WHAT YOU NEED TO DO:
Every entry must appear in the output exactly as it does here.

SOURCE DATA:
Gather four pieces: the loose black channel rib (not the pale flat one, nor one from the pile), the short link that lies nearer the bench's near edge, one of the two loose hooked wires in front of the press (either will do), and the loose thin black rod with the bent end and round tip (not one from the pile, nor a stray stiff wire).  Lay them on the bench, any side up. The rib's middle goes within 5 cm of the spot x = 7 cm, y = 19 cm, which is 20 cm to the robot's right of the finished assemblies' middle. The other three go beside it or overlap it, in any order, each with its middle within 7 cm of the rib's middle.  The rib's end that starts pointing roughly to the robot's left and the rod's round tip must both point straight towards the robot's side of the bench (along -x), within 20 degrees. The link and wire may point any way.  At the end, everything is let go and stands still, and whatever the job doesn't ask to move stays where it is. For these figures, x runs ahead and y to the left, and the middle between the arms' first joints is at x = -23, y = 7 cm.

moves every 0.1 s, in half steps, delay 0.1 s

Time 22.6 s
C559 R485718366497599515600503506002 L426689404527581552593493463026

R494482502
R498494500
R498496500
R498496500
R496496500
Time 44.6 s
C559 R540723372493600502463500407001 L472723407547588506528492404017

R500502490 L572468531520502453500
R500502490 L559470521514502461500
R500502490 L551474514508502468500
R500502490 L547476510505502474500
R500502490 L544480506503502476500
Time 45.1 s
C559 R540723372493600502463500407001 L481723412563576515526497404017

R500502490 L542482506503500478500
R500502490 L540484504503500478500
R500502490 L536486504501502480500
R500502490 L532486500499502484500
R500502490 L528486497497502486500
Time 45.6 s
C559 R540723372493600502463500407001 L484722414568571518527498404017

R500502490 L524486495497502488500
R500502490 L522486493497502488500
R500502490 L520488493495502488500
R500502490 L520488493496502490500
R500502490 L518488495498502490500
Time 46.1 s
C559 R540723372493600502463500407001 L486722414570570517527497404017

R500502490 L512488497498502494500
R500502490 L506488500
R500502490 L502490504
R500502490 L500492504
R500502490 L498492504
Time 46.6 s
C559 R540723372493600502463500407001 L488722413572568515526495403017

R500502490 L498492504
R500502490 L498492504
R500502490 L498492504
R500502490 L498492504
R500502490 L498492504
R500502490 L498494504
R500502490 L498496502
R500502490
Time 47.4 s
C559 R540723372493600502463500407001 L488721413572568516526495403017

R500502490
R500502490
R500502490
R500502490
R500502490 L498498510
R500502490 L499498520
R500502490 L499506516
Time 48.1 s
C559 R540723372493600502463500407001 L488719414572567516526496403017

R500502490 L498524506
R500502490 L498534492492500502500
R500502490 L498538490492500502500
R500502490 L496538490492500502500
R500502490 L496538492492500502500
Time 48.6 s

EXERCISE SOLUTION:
Gather four pieces: the loose black channel rib (not the pale flat one, nor one from the pile), the short link that lies nearer the bench's near edge, one of the two loose hooked wires in front of the press (either will do), and the loose thin black rod with the bent end and round tip (not one from the pile, nor a stray stiff wire).  Lay them on the bench, any side up. The rib's middle goes within 5 cm of the spot x = 7 cm, y = 19 cm, which is 20 cm to the robot's right of the finished assemblies' middle. The other three go beside it or overlap it, in any order, each with its middle within 7 cm of the rib's middle.  The rib's end that starts pointing roughly to the robot's left and the rod's round tip must both point straight towards the robot's side of the bench (along -x), within 20 degrees. The link and wire may point any way.  At the end, everything is let go and stands still, and whatever the job doesn't ask to move stays where it is. For these figures, x runs ahead and y to the left, and the middle between the arms' first joints is at x = -23, y = 7 cm.

moves every 0.1 s, in half steps, delay 0.1 s

Time 22.6 s
C559 R485718366497599515600503506002 L426689404527581552593493463026

R494482502
R498494500
R498496500
R498496500
R496496500
Time 44.6 s
C559 R540723372493600502463500407001 L472723407547588506528492404017

R500502490 L572468531520502453500
R500502490 L559470521514502461500
R500502490 L551474514508502468500
R500502490 L547476510505502474500
R500502490 L544480506503502476500
Time 45.1 s
C559 R540723372493600502463500407001 L481723412563576515526497404017

R500502490 L542482506503500478500
R500502490 L540484504503500478500
R500502490 L536486504501502480500
R500502490 L532486500499502484500
R500502490 L528486497497502486500
Time 45.6 s
C559 R540723372493600502463500407001 L484722414568571518527498404017

R500502490 L524486495497502488500
R500502490 L522486493497502488500
R500502490 L520488493495502488500
R500502490 L520488493496502490500
R500502490 L518488495498502490500
Time 46.1 s
C559 R540723372493600502463500407001 L486722414570570517527497404017

R500502490 L512488497498502494500
R500502490 L506488500
R500502490 L502490504
R500502490 L500492504
R500502490 L498492504
Time 46.6 s
C559 R540723372493600502463500407001 L488722413572568515526495403017

R500502490 L498492504
R500502490 L498492504
R500502490 L498492504
R500502490 L498492504
R500502490 L498492504
R500502490 L498494504
R500502490 L498496502
R500502490
Time 47.4 s
C559 R540723372493600502463500407001 L488721413572568516526495403017

R500502490
R500502490
R500502490
R500502490
R500502490 L498498510
R500502490 L499498520
R500502490 L499506516
Time 48.1 s
C559 R540723372493600502463500407001 L488719414572567516526496403017

R500502490 L498524506
R500502490 L498534492492500502500
R500502490 L498538490492500502500
R500502490 L496538490492500502500
R500502490 L496538492492500502500
Time 48.6 s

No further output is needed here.